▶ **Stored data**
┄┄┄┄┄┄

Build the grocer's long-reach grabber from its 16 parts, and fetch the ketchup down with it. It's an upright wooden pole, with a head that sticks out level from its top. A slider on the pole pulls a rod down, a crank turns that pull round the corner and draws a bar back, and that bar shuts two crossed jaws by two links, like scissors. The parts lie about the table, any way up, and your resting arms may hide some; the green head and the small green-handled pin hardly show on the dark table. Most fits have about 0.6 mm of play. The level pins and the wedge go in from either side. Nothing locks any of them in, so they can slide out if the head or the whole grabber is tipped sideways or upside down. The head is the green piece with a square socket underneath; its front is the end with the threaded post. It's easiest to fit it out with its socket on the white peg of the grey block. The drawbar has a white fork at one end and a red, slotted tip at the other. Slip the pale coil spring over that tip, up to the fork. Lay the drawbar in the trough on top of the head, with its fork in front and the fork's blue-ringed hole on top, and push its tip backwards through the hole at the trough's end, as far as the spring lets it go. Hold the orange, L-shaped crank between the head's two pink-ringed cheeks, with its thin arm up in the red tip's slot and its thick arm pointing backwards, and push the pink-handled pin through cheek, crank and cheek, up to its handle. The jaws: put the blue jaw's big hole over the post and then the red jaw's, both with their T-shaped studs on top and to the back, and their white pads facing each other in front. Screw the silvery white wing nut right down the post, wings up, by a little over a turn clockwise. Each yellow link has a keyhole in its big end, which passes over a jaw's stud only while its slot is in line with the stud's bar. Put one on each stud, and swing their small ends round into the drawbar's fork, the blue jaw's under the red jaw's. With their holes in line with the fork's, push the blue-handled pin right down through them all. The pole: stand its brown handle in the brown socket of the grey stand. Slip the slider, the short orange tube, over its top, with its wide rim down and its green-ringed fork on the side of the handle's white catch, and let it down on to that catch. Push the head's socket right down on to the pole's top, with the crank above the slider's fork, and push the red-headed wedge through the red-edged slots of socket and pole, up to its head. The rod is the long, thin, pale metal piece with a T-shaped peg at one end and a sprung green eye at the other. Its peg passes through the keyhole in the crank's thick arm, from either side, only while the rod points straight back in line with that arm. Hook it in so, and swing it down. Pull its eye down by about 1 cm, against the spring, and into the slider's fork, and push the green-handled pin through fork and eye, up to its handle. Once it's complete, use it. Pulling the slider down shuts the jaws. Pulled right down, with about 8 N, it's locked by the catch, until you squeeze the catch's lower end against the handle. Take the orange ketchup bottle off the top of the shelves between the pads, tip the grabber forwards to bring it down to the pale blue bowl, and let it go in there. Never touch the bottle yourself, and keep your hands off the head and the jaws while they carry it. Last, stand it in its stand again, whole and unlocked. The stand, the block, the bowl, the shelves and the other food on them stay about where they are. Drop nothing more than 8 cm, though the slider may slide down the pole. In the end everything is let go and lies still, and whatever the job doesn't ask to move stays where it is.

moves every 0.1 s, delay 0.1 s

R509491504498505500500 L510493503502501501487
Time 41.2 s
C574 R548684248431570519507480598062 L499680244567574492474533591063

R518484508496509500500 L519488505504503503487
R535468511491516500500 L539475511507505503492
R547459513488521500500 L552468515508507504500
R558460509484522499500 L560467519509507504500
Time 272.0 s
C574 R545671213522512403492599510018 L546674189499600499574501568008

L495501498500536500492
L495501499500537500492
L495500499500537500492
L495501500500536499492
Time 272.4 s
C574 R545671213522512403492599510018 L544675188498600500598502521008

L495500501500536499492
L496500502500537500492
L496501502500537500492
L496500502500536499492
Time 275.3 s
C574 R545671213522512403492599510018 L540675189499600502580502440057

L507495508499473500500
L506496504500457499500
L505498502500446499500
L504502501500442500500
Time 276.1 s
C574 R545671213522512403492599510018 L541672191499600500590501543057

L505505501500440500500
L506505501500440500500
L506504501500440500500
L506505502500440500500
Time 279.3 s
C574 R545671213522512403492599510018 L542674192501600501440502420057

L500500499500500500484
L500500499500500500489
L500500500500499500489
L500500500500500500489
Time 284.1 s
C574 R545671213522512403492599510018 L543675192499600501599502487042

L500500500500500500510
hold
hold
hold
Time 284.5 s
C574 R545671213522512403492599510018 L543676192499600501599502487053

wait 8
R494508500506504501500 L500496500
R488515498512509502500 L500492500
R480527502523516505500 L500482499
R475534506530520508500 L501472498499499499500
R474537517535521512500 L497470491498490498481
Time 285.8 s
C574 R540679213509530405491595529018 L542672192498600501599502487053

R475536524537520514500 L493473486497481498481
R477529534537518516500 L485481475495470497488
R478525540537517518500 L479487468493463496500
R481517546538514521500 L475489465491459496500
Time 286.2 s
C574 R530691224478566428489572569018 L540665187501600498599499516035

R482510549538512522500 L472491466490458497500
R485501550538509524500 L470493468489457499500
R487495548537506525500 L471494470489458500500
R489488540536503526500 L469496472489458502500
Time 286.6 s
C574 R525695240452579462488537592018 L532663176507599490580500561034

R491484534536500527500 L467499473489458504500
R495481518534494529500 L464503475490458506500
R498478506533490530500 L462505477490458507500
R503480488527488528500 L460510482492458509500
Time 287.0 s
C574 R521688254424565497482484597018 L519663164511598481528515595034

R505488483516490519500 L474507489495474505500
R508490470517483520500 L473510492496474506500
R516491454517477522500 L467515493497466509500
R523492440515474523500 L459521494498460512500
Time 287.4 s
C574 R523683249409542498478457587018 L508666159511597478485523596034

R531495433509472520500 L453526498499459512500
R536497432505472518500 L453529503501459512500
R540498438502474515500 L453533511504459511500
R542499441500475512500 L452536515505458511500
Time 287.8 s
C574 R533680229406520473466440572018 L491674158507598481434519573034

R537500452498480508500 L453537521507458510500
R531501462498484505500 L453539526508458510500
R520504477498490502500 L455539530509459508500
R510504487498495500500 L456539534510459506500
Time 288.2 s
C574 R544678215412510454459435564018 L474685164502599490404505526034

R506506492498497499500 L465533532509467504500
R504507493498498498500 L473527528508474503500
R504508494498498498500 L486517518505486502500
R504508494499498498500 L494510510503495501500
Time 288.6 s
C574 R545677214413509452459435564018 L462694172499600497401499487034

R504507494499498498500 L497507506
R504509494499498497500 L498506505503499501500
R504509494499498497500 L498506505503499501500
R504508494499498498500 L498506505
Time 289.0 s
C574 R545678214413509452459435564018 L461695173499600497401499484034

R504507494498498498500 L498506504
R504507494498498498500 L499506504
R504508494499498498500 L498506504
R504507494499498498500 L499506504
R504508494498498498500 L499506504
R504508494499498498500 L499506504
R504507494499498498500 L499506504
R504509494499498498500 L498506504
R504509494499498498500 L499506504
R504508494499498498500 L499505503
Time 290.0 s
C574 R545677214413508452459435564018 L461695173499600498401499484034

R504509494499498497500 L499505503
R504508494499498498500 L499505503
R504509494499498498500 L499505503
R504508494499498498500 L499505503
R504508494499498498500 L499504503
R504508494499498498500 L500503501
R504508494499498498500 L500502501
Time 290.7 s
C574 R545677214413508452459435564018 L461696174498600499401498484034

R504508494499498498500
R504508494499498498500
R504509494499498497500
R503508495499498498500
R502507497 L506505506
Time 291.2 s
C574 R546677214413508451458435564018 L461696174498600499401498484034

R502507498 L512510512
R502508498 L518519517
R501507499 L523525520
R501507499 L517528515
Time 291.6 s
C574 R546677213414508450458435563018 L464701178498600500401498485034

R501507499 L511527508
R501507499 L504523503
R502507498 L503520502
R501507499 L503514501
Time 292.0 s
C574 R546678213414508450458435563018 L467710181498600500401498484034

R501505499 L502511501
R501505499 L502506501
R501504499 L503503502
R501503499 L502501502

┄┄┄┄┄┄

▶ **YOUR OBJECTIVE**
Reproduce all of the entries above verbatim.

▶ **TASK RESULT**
Build the grocer's long-reach grabber from its 16 parts, and fetch the ketchup down with it. It's an upright wooden pole, with a head that sticks out level from its top. A slider on the pole pulls a rod down, a crank turns that pull round the corner and draws a bar back, and that bar shuts two crossed jaws by two links, like scissors. The parts lie about the table, any way up, and your resting arms may hide some; the green head and the small green-handled pin hardly show on the dark table. Most fits have about 0.6 mm of play. The level pins and the wedge go in from either side. Nothing locks any of them in, so they can slide out if the head or the whole grabber is tipped sideways or upside down. The head is the green piece with a square socket underneath; its front is the end with the threaded post. It's easiest to fit it out with its socket on the white peg of the grey block. The drawbar has a white fork at one end and a red, slotted tip at the other. Slip the pale coil spring over that tip, up to the fork. Lay the drawbar in the trough on top of the head, with its fork in front and the fork's blue-ringed hole on top, and push its tip backwards through the hole at the trough's end, as far as the spring lets it go. Hold the orange, L-shaped crank between the head's two pink-ringed cheeks, with its thin arm up in the red tip's slot and its thick arm pointing backwards, and push the pink-handled pin through cheek, crank and cheek, up to its handle. The jaws: put the blue jaw's big hole over the post and then the red jaw's, both with their T-shaped studs on top and to the back, and their white pads facing each other in front. Screw the silvery white wing nut right down the post, wings up, by a little over a turn clockwise. Each yellow link has a keyhole in its big end, which passes over a jaw's stud only while its slot is in line with the stud's bar. Put one on each stud, and swing their small ends round into the drawbar's fork, the blue jaw's under the red jaw's. With their holes in line with the fork's, push the blue-handled pin right down through them all. The pole: stand its brown handle in the brown socket of the grey stand. Slip the slider, the short orange tube, over its top, with its wide rim down and its green-ringed fork on the side of the handle's white catch, and let it down on to that catch. Push the head's socket right down on to the pole's top, with the crank above the slider's fork, and push the red-headed wedge through the red-edged slots of socket and pole, up to its head. The rod is the long, thin, pale metal piece with a T-shaped peg at one end and a sprung green eye at the other. Its peg passes through the keyhole in the crank's thick arm, from either side, only while the rod points straight back in line with that arm. Hook it in so, and swing it down. Pull its eye down by about 1 cm, against the spring, and into the slider's fork, and push the green-handled pin through fork and eye, up to its handle. Once it's complete, use it. Pulling the slider down shuts the jaws. Pulled right down, with about 8 N, it's locked by the catch, until you squeeze the catch's lower end against the handle. Take the orange ketchup bottle off the top of the shelves between the pads, tip the grabber forwards to bring it down to the pale blue bowl, and let it go in there. Never touch the bottle yourself, and keep your hands off the head and the jaws while they carry it. Last, stand it in its stand again, whole and unlocked. The stand, the block, the bowl, the shelves and the other food on them stay about where they are. Drop nothing more than 8 cm, though the slider may slide down the pole. In the end everything is let go and lies still, and whatever the job doesn't ask to move stays where it is.

moves every 0.1 s, delay 0.1 s

R509491504498505500500 L510493503502501501487
Time 41.2 s
C574 R548684248431570519507480598062 L499680244567574492474533591063

R518484508496509500500 L519488505504503503487
R535468511491516500500 L539475511507505503492
R547459513488521500500 L552468515508507504500
R558460509484522499500 L560467519509507504500
Time 272.0 s
C574 R545671213522512403492599510018 L546674189499600499574501568008

L495501498500536500492
L495501499500537500492
L495500499500537500492
L495501500500536499492
Time 272.4 s
C574 R545671213522512403492599510018 L544675188498600500598502521008

L495500501500536499492
L496500502500537500492
L496501502500537500492
L496500502500536499492
Time 275.3 s
C574 R545671213522512403492599510018 L540675189499600502580502440057

L507495508499473500500
L506496504500457499500
L505498502500446499500
L504502501500442500500
Time 276.1 s
C574 R545671213522512403492599510018 L541672191499600500590501543057

L505505501500440500500
L506505501500440500500
L506504501500440500500
L506505502500440500500
Time 279.3 s
C574 R545671213522512403492599510018 L542674192501600501440502420057

L500500499500500500484
L500500499500500500489
L500500500500499500489
L500500500500500500489
Time 284.1 s
C574 R545671213522512403492599510018 L543675192499600501599502487042

L500500500500500500510
hold
hold
hold
Time 284.5 s
C574 R545671213522512403492599510018 L543676192499600501599502487053

wait 8
R494508500506504501500 L500496500
R488515498512509502500 L500492500
R480527502523516505500 L500482499
R475534506530520508500 L501472498499499499500
R474537517535521512500 L497470491498490498481
Time 285.8 s
C574 R540679213509530405491595529018 L542672192498600501599502487053

R475536524537520514500 L493473486497481498481
R477529534537518516500 L485481475495470497488
R478525540537517518500 L479487468493463496500
R481517546538514521500 L475489465491459496500
Time 286.2 s
C574 R530691224478566428489572569018 L540665187501600498599499516035

R482510549538512522500 L472491466490458497500
R485501550538509524500 L470493468489457499500
R487495548537506525500 L471494470489458500500
R489488540536503526500 L469496472489458502500
Time 286.6 s
C574 R525695240452579462488537592018 L532663176507599490580500561034

R491484534536500527500 L467499473489458504500
R495481518534494529500 L464503475490458506500
R498478506533490530500 L462505477490458507500
R503480488527488528500 L460510482492458509500
Time 287.0 s
C574 R521688254424565497482484597018 L519663164511598481528515595034

R505488483516490519500 L474507489495474505500
R508490470517483520500 L473510492496474506500
R516491454517477522500 L467515493497466509500
R523492440515474523500 L459521494498460512500
Time 287.4 s
C574 R523683249409542498478457587018 L508666159511597478485523596034

R531495433509472520500 L453526498499459512500
R536497432505472518500 L453529503501459512500
R540498438502474515500 L453533511504459511500
R542499441500475512500 L452536515505458511500
Time 287.8 s
C574 R533680229406520473466440572018 L491674158507598481434519573034

R537500452498480508500 L453537521507458510500
R531501462498484505500 L453539526508458510500
R520504477498490502500 L455539530509459508500
R510504487498495500500 L456539534510459506500
Time 288.2 s
C574 R544678215412510454459435564018 L474685164502599490404505526034

R506506492498497499500 L465533532509467504500
R504507493498498498500 L473527528508474503500
R504508494498498498500 L486517518505486502500
R504508494499498498500 L494510510503495501500
Time 288.6 s
C574 R545677214413509452459435564018 L462694172499600497401499487034

R504507494499498498500 L497507506
R504509494499498497500 L498506505503499501500
R504509494499498497500 L498506505503499501500
R504508494499498498500 L498506505
Time 289.0 s
C574 R545678214413509452459435564018 L461695173499600497401499484034

R504507494498498498500 L498506504
R504507494498498498500 L499506504
R504508494499498498500 L498506504
R504507494499498498500 L499506504
R504508494498498498500 L499506504
R504508494499498498500 L499506504
R504507494499498498500 L499506504
R504509494499498498500 L498506504
R504509494499498498500 L499506504
R504508494499498498500 L499505503
Time 290.0 s
C574 R545677214413508452459435564018 L461695173499600498401499484034

R504509494499498497500 L499505503
R504508494499498498500 L499505503
R504509494499498498500 L499505503
R504508494499498498500 L499505503
R504508494499498498500 L499504503
R504508494499498498500 L500503501
R504508494499498498500 L500502501
Time 290.7 s
C574 R545677214413508452459435564018 L461696174498600499401498484034

R504508494499498498500
R504508494499498498500
R504509494499498497500
R503508495499498498500
R502507497 L506505506
Time 291.2 s
C574 R546677214413508451458435564018 L461696174498600499401498484034

R502507498 L512510512
R502508498 L518519517
R501507499 L523525520
R501507499 L517528515
Time 291.6 s
C574 R546677213414508450458435563018 L464701178498600500401498485034

R501507499 L511527508
R501507499 L504523503
R502507498 L503520502
R501507499 L503514501
Time 292.0 s
C574 R546678213414508450458435563018 L467710181498600500401498484034

R501505499 L502511501
R501505499 L502506501
R501504499 L503503502
R501503499 L502501502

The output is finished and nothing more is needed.